Thursday, May 23, 2013
I have been able to accomplish another marvel, I am blogging everyday and that is nice. I mean really nice. I have had this blog since 2006, that is seven years dear reader and I have not been consistent, truly I have been basically absent on the blog scene and that is a shame. But now I have a reason, I have a voice, I have seen the need to put my thoughts out into the universe even it I am the only one who sees them.
This morning I sat on the patio and read with a light breeze blowing. It was exquisite. Last year I promised myself that I would do what I did today and just did not follow through. This week I have been in my chair, feet up, watching videos, writing and reading just about everyday and I love it. Living in Henderson Nevada and facing the west, I have morning cool and afternoon heat, so my time for enjoying this space are early morning and late evening and that is just fine. My challenge is to keep my pledge to myself and add this process to my self care program. I am going to be 64 this year and I intend to spend the next 18 months preparing myself physically, spiritually and emotionally for the glorious 65 in November 2014.

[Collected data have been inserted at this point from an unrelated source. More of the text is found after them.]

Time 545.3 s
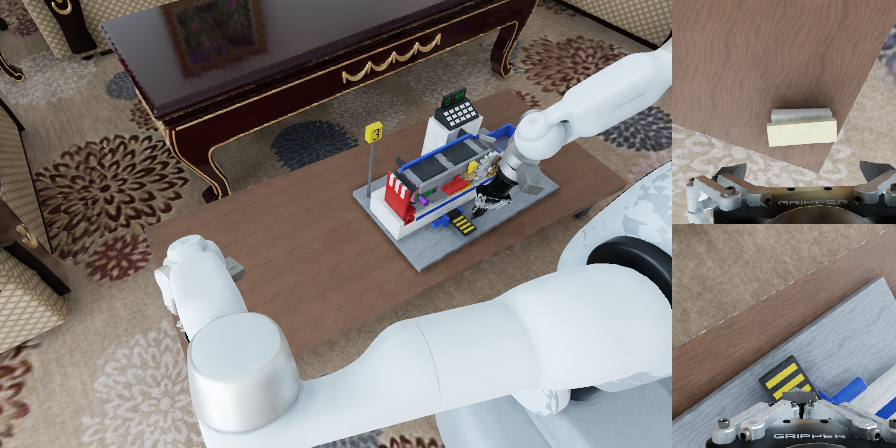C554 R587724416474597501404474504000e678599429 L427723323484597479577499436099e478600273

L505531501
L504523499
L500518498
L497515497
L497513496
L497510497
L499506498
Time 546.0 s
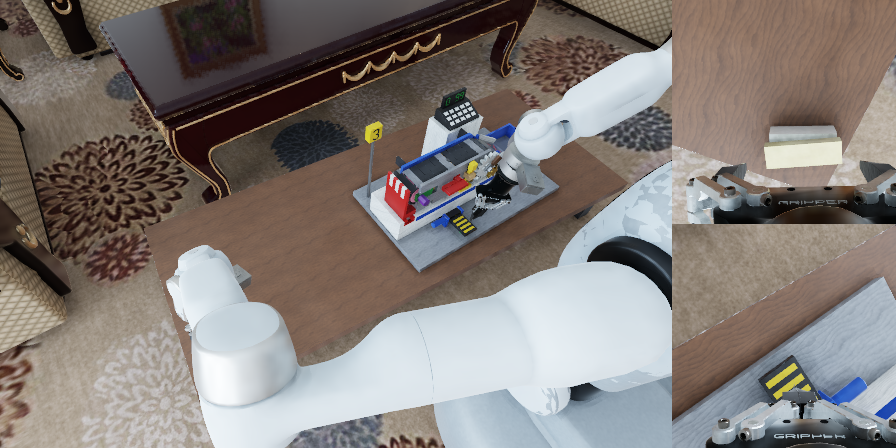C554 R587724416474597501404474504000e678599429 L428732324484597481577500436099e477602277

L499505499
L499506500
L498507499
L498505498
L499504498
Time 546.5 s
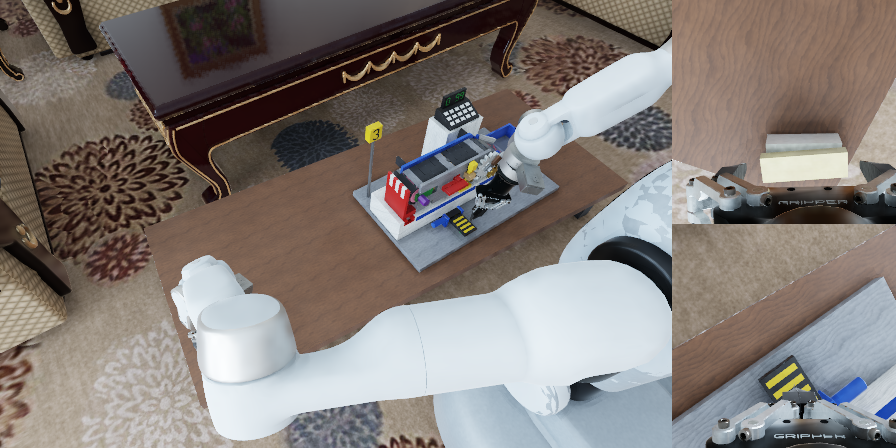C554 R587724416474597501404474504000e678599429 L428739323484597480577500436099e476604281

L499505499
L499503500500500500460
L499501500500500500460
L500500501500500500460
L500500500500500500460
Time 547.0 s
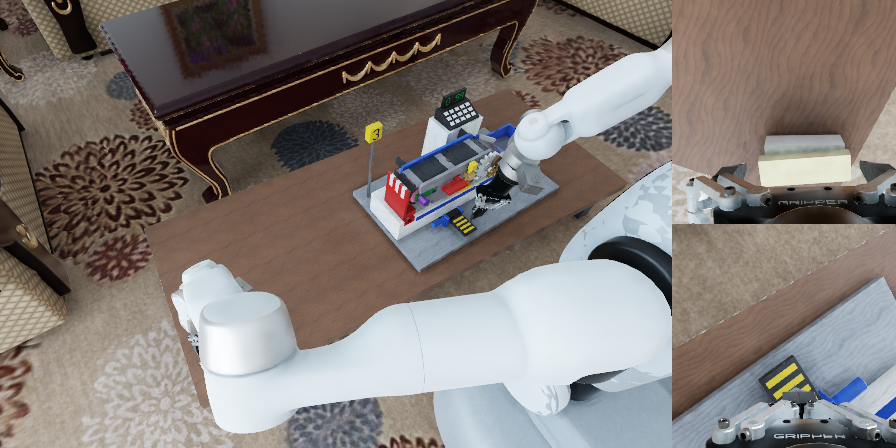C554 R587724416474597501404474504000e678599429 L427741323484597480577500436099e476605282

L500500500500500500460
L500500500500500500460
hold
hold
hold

What does all of this have to do with the picture posted above? A lot really and at the same time not much. It means a lot if I follow through with my goals and plans; not much if I fall back to habits that keep me doubting myself, not doing what I am called to do and making excuses.
Let's see and measure how I do. Hold me accountable dear reader. Pilgrim
Wednesday, May 22, 2013
Tuesday, May 21, 2013
I have been participating in several online projects that give me the opportunity to draw faces. Today I started working on two pages in Art Doodle Love where I have to draw a face a day for 7 days. Today is day one.
Monday, May 20, 2013
Sunday, May 19, 2013
My art post for today is a photo I took in Sept. 2012 sailing down the lagoon on the vaporetto in Venice. We had just come through a terrible storm I named Hurricane Ernesto.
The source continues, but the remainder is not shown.